Мать возвращается. Она так взволнованна, что руки ее трясутся:

— Это ужасно! Откуда она научилась так лгать? Она все отрицает!.. Да ты уверена в том, что ты мне сказала?

— Я очень раскаиваюсь, мама, что так расстроила тебя.

— Отвечай мне на вопрос… ты сама видела письма?

— Да, мама, мне Оля показывала. Оля — поверенная Лизы.

— Оля! Прекрасно! Взрослая девушка, курсистка — и поощряет такую ужасную вещь!

— Полно, мама. Оля хохотала, показывая мне письма…

— Странное отношение! Вместо того, чтобы сказать мне, — смеяться!

— Мамочка, Оля поступила лучше меня — она не хотела тебя расстраивать…

— Оля дома?

— Да не раздувай ты так эту историю. Такая глупость, стоит об этом говорить… Надо было только лишить Лизу возможности видеться со своим вздыхателем.

— Как фамилия этого гимназиста? Надо написать письмо его родителям.

— Брось, мама. Успокойся ты, ради Бога, — с отчаянием говорит Аня, смотря на нервно подергивающееся лицо матери. — И зачем я только сказала тебе!

— Зачем сказала? Ты раскаиваешься в своей откровенности! Вот это самое ужасное — эта ваша неоткровенность! Всегда все скрываете!

— Мы бы были откровенней, мама, если бы ты относилась ко всему спокойнее, но зная, как ты все это принимаешь…

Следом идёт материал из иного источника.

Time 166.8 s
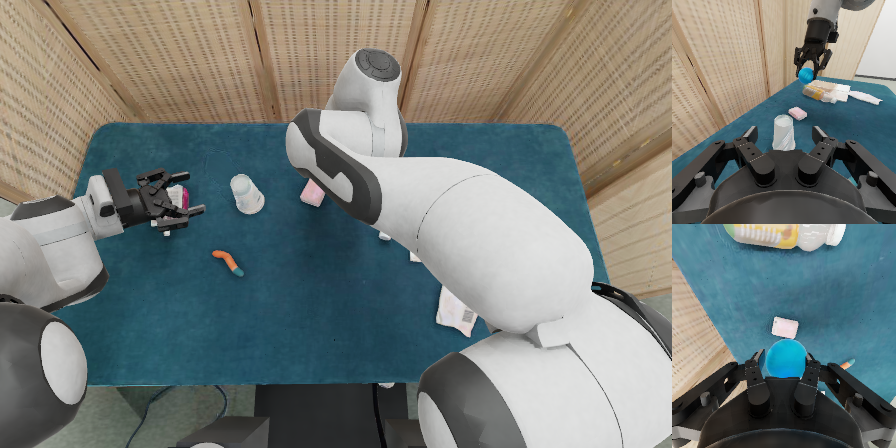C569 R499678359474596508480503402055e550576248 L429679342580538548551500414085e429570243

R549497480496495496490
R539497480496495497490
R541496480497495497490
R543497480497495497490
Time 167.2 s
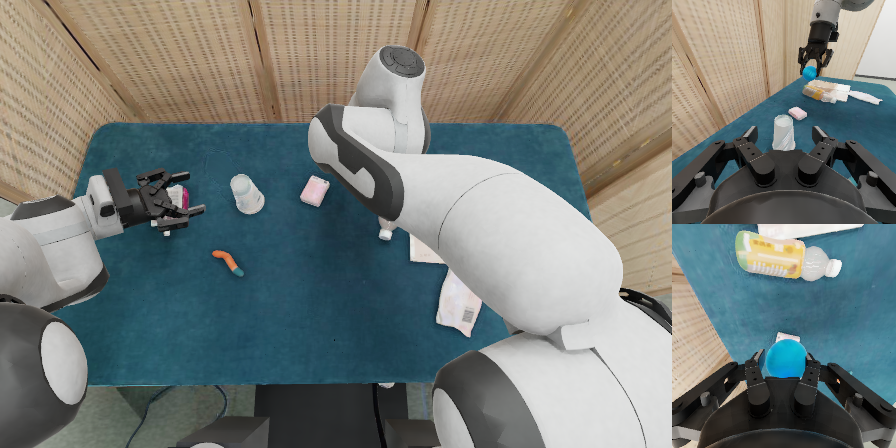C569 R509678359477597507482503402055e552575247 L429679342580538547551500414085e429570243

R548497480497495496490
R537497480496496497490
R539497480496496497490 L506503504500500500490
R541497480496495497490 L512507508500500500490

— А как я должна это принимать?! Позови Олю. Как ей не стыдно было скрывать! Сама на педагогических курсах, готовится в воспитательницы… Позови Олю!

Аня идет и зовет Олю.


Теперь подымется история! Что будет говорить Оля, кокетливая Оля, которая чуть не с двенадцати лет вела подобные переписки и теперь флиртует направо и налево!

И, несмотря на это, Аня нисколько не боится за Олю, тогда как постоянно дрожит за нервную, впечатлительную Лиду.

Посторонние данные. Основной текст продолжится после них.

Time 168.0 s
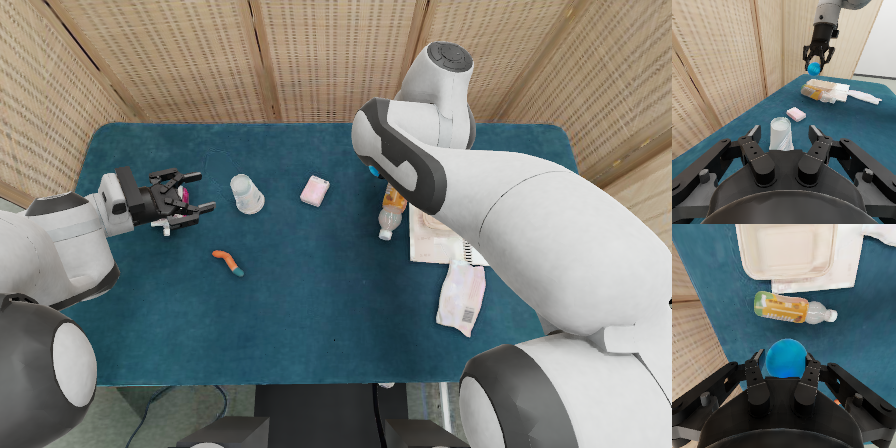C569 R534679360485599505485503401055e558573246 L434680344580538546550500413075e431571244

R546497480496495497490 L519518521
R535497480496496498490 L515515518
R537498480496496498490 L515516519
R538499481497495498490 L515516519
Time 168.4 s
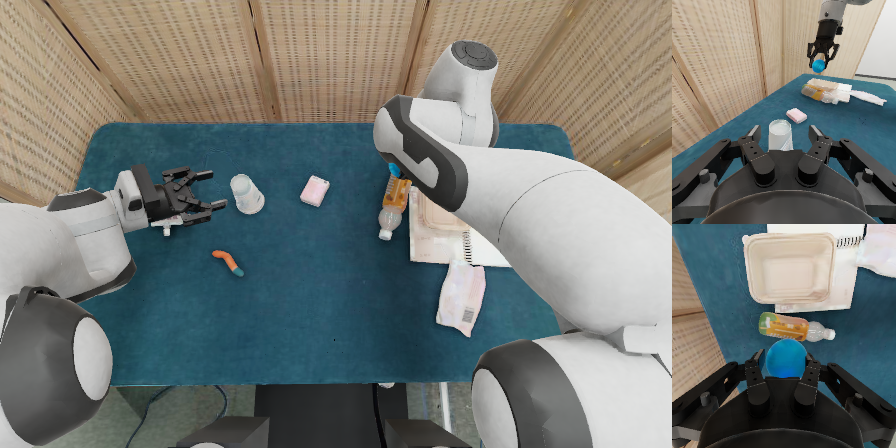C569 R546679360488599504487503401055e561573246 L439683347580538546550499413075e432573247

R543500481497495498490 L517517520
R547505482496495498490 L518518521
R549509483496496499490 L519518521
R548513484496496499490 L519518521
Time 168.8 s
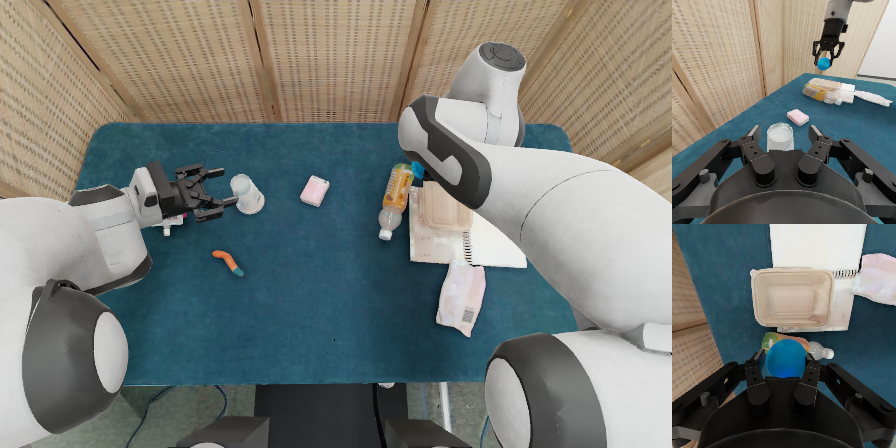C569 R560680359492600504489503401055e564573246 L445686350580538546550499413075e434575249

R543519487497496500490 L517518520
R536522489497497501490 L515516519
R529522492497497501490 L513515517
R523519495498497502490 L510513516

Когда Оля влетает ночью к Ане, будит ее и объявляет, что она «безумно влюблена» или «отчаянно, безнадежно полюбила», Аня, спокойно улыбаясь, выслушивает признание сестры и спокойно засыпает, прекрасно зная, что эта «безумная любовь» продолжится всего несколько дней и заменится новой «безнадежной страстью» или «на этот раз уже настоящей, крепкой любовью».

Сколько раз Оля, с видом нашкодившей кошки, умоляла Аню: «Сестричка, милая, ты уж как-нибудь устрой. Я приняла его предложение, а… а теперь не знаю, что мне делать… он мне совсем не нравится. Ты уж как-нибудь выкрути меня… избавь от него».

Не то было с Лидой.

Лида была такой серьезной и сдержанной, никогда Ане не изливалась, но Аня прекрасно знала, что если Лида «не дай Бог, влюбится», — быть драме. Один раз она съела все зеленые краски из акварельного ящика Пети.

Правда, она отделалась рвотой, но из записки, написанной ею на имя Оли, оказалось, что причиной этой рвоты была неразделенная любовь к одному студенту.

В другой раз Лида серьезно заболела, узнав, что ее «предмет» женится на другой.

Недаром Аня со страхом и трепетом следила за «поклонниками» Лиды.


За обедом было скучно и тяжело.

Между матерью и отцом были натянутые отношения, хотя они старались не показать этого.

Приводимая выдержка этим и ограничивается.